他在门口站了几秒,让眼睛适应完全的黑暗。然后,他摸黑走到床边,弯下腰,从床底下拖出一个毫不起眼的旧木箱。掀开箱盖,拨开上面几件不常穿的旧衣服,露出底下一个薄薄的夹层。他拉开拉链,把帆布包里那些写满电路草稿的纸张和硬壳笔记本小心地放了进去,重新封好夹层,盖上箱盖,推回床底。接着,他又伸手探了探枕头底下——那里,另一个用油布包裹着的、更重要的文件资料,还好好地躺在原位。
做完这些,他才在书桌前那张吱呀作响的木椅上坐下。黑暗中,他一动不动,只有胸口随着呼吸微微起伏。
窗外,隐约还能听见别的宿舍楼里,有学生在熬夜苦读的翻书声;隔壁不知哪间屋子,有人在磕磕绊绊地拉着二胡,反复调试着同一个音准,发出单调而固执的“吱呀”声。他坐在绝对的黑暗里,目光似乎穿透了眼前的木桌,落在一片虚空之中。手指无意识地在冰凉的桌面上轻轻敲击了两下,发出“笃、笃”的轻响。

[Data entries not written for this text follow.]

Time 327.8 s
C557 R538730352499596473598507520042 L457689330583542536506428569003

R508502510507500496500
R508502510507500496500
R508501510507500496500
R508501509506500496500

忽然,他想起了什么,拉开书桌右手边的抽屉。手指准确地摸到了一个小药瓶和一卷干净的纱布——这是上次苏雪留下的。他拧开瓶盖,一股刺鼻的药水味立刻弥漫在狭小的空间里。他借着窗外透进来的、极其微弱的一点天光,将药水直接倾倒在左臂的伤口上。
“嘶——”
冰凉的液体接触破损皮肤的瞬间,带来一阵尖锐的刺痛,让他眉头不受控制地紧紧皱起,牙关也咬紧了。但他没有停下动作,一边忍着痛,用药棉将伤口周围仔细擦拭干净,一边在脑海里飞速地回放刚才那惊心动魄的十几秒:铁管下坠时带起的风声中断的刹那、墙头铁丝网缺口崭新而整齐的断口、以及……那个过于精准、仿佛量身定做的时机。

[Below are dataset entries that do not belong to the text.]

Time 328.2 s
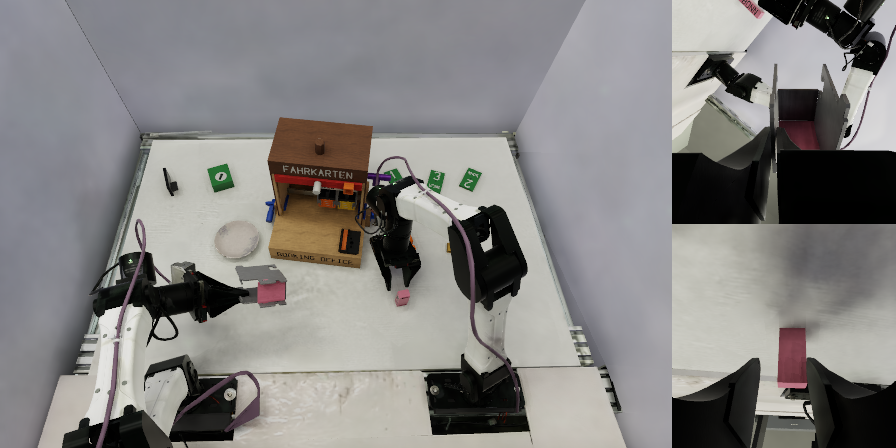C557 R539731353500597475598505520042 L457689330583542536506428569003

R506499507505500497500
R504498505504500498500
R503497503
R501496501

这些碎片拼凑在一起,指向一个再清晰不过的结论:这不是意外。
他知道,或者说,他大致能猜到,是谁的手笔。
这几天,他埋首整理的那些东西——Lx-7项目的残破文件、诡异的频率记录、南江厂区图上被标记出的红点……他触碰到了一些不该被触碰的东西,惊动了一些藏在暗处的、警觉而危险的眼睛。有人开始坐不住了,不再满足于暗中的窥探和阻挠,开始尝试用更直接、更暴力的方式,让他“安静”下来。
他沉默地缠好纱布,动作很轻,尽量不发出声音。然后,他把药瓶和剩余的纱布重新放回抽屉深处,关上。
他站起身,再次走到门边,伸手摸了摸刚才插上的门闩,确认它牢固可靠。然后,他回到桌边,没有躺下休息,也没有点燃那盏煤油灯。他就那么静静地坐着,任由黑暗将自己完全吞噬。只有镜片上偶尔反射窗外远处极微弱的、不知来源的光,一闪即逝。
他的目光,似乎落在了墙角某处,又似乎什么也没看。像是在凝神倾听黑暗中可能隐藏的任何一丝异响,又像是在绝对的寂静中,梳理着内心翻涌的思绪与冰冷的判断。
最后,他终于抬起手,对着桌上那盏煤油灯,轻轻一吹。
“噗。”
极其微弱的一声,那点原本就几乎看不见的火星,彻底熄灭了。
屋子里,陷入了完完全全、伸手不见五指的黑暗。
他和衣躺到那张硬板床上,闭上了眼睛。呼吸很快调整得平稳而绵长,像是已经沉入了梦乡。但若有人能看见他紧闭的眼睑,便会发现,那薄薄的眼皮底下,眼球正在轻微而快速地转动着。仿佛在漆黑的幕布上,正一帧一帧、分毫不差地重放着刚才那条危机四伏的归途,审视着每一个角落,寻找着任何可能被遗漏的蛛丝马迹,将那个隐于暗处的威胁,勾勒得更加清晰。
窗外,北风不知疲倦地呼啸着,卷过空旷的校园。那截墙头断裂的铁丝网,还在夜风中,发出细弱而固执的、金属颤抖的“嗡嗡”声,久久不息。